+0

# Not really a math question, more physics, but I'm lost so if someone here could help me out I'd really appreciate it!

0
199
3

Not really a math question, more physics, but I'm lost so if someone here could help me out I'd really appreciate it, it's 00:40 and I'm panicking because I don't understand them oof! It's about the lensformula.

a. An arrow of 2cm length stands about 6cm away from a convex lens (f = 2cm). How long is the image of the arrow?

[  ] A 1 cm  [  ] D 4 cm

[  ] B 2 cm  [  ] E 6 cm

[  ] C 3 cm

b. A windmill on an lcd-screen of a beamer is 3 cm high. On the projectionscreen the windmill is 90 cm high. The lens has a strength of 10 dpt.
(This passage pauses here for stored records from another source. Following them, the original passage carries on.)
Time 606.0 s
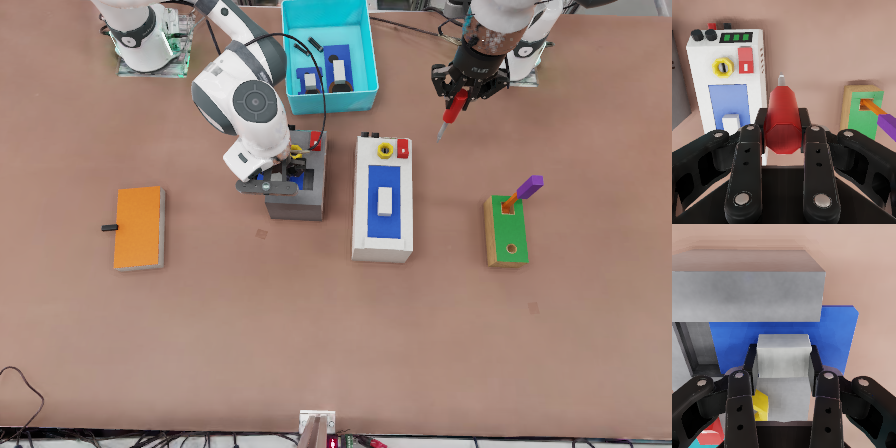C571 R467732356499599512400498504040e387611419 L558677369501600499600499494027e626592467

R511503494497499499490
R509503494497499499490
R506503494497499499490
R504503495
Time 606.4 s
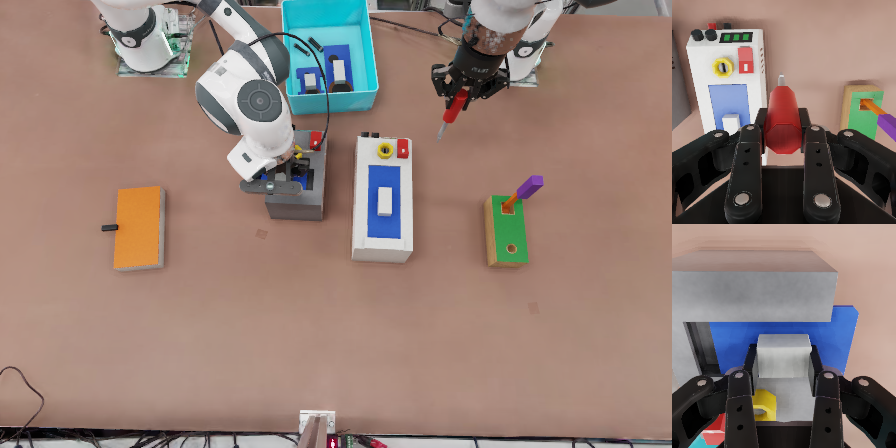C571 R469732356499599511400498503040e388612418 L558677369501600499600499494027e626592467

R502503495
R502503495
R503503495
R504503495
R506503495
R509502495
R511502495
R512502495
What's the distance from the lens to the lcd-screen

[  ] A 0,103 cm  [  ] C 10,0 cm

[  ] B 5,15 cm    [  ] D 10,3 cm

Dec 17, 2018

#1
+770
+1

a)

Height of arrow = 2cm

Distance from lense = 6cm

Focal length = 2cm

Formula: 1/f = 1/v +1/u               Note: f = focal length, v = image of arrow's distance from lens, u = object's distance from lens

notice that the values are inverted because they are on the opposite side of the lens (opposite side of the arrow)

-1/2 = -1/6 +1/v

1/v = -1/2 + 1/6, which simplifies into 1/v = -1/3

v = -3 cm

This means that the height of the image is upside down, but it is still 3 cm.

(If you know physics, the virtual image behind the convex lens turns upside down if the object is behind the focal point of the convex lens.)
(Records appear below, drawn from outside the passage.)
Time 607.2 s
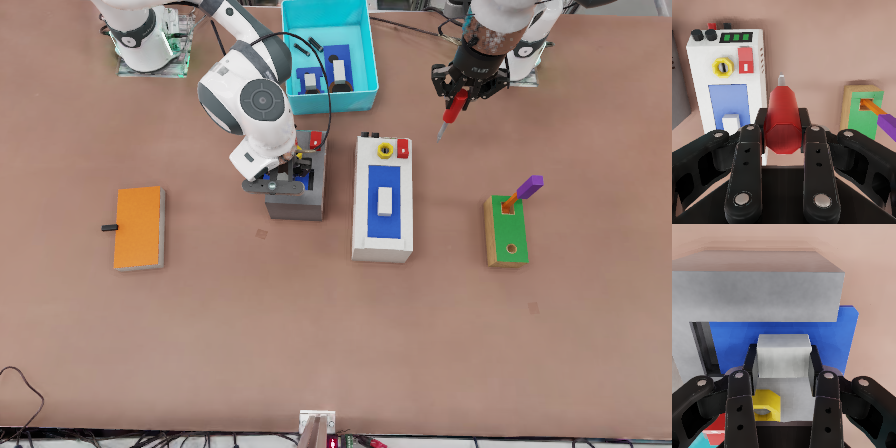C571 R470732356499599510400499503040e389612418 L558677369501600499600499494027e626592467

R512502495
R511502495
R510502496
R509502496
Height of image/Height of object = -v /u = 3/6 = 1/2

Height of image / 2 = 1/2                                Note: height of image (virtual reflection) of arrow = h

Multiply by 2 on both sides to get \(\boxed{h = 1cm}\).
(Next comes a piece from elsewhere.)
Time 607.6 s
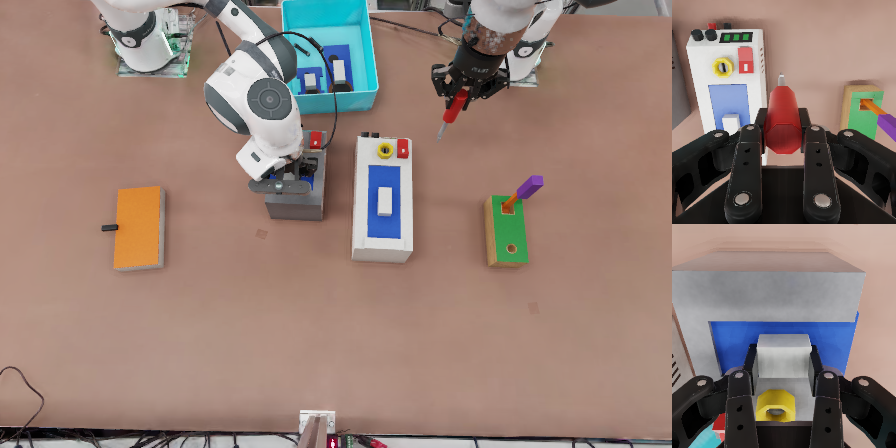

The answer to a) is \(\boxed{A}\).

Hope this helps,

- Partial Physician (Partial Mathematician)

Dec 18, 2018
edited by PartialMathematician  Dec 18, 2018
#2
+770
+1

For b), try to follow along with what I did in a). Use the variable "v" to represent the "virtual image's distance from the convex lens".

I'll give you the starting variables.

Height of windmill = 3cm = height of object

Height of virtual image = 90 cm = h

Lens strength = 10 dpt = focal length 10 cm

- Partial Physician/Mathematician

PartialMathematician  Dec 18, 2018
#3
0

Height of windmill = 3cm = height of object

Height of virtual image = 90 cm = h

Lens strength = 10 dpt = focal length 10 cm

Formula: 1/f = 1/v +1/u

1/10 = 1/3 + 1/u

1/u = 1/f - 1/u

1/u = 1/10 - 1/3

1/u = -0,2333 or - 7/30

-v /u = - 7/30 / 1/3 = -0,1

so it'd be C then?

Guest Dec 23, 2018